Seasonal and vertical variations of nutrient cycling in the world’s deepest blue hole

Nutrient cycling in anoxic seawaters is essential to marine ecosystem health and sustainability, yet it remains poorly understood. In this work, we analyzed dissolved inorganic nutrients as well as hydrochemical parameters in the Yongle Blue Hole (YBH) of the South China Sea in October 2019, which is the world’s deepest blue hole and is characterized by anoxia below the depth of 100 m. Nutrient data collected in two sampling campaigns in 2017 were also incorporated to examine the seasonal and vertical variations of nutrient cycling across steep redox gradients in the YBH. In response to the changes in redox conditions in different seasons, nutrients in the YBH showed significant seasonal variations.

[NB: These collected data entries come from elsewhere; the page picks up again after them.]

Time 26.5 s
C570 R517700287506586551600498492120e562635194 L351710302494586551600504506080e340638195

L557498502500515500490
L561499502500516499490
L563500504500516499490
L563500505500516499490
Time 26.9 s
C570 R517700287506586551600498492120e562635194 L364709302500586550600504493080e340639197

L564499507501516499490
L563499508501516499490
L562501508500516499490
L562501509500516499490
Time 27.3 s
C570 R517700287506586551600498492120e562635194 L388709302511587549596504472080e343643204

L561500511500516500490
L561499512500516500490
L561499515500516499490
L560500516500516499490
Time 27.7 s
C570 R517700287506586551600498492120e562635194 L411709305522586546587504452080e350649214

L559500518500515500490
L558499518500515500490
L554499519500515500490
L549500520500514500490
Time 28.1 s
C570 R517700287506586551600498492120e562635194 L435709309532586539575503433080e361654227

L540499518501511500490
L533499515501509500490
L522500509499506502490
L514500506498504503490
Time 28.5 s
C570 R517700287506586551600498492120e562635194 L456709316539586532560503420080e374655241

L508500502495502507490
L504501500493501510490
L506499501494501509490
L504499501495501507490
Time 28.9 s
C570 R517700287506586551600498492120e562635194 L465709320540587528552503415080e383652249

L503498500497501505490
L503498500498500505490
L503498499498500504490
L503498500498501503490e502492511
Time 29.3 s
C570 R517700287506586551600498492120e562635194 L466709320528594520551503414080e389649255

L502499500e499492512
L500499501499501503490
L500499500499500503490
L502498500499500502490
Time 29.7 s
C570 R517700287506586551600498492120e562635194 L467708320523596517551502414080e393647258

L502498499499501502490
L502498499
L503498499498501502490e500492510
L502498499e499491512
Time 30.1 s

The nitrate maximum rose from a depth of 90 m in March 2017 to 60-80 m in October 2019, while the primary nitrite maximum concentration decreased from 0.5 μmol/L to 0.1 μmol/L. In October 2019, the nitrite decreased to below the detection limit at about 100 m, while in March 2017, it was 140 m. The regeneration of phosphate and silicate both started from around 40 m in October 2019 and from 80 m in March 2017. Silicate shows non-conservative adding behaviors relative to phosphate and DIN, and phosphate shows a similar but weaker adding behavior relative to DIN. The nutrient ratios also varied seasonally, especially for N/P, which fluctuated greatly on the surface at 80 m, while Si/N and Si/P fluctuated above 50 m. At the oxic-anoxic interface, extreme values of nutrient ratios were observed, and below 150 m, the N/P, Si/N, and Si/P were kept constant at about 17, 1.5, and 26, respectively. Seasonal and vertical variations of nutrient concentrations and ratios in the YBH reflect the impact of redox conditions on nutrient cycling in anoxic seawaters, especially during the transition from oxic to anoxic zone. And the high-resolution distributions of nutrients and hydrochemical parameters are helpful to better understand the nutrient cycling processes in highly dynamic coastal environments that are suffering deoxygenation.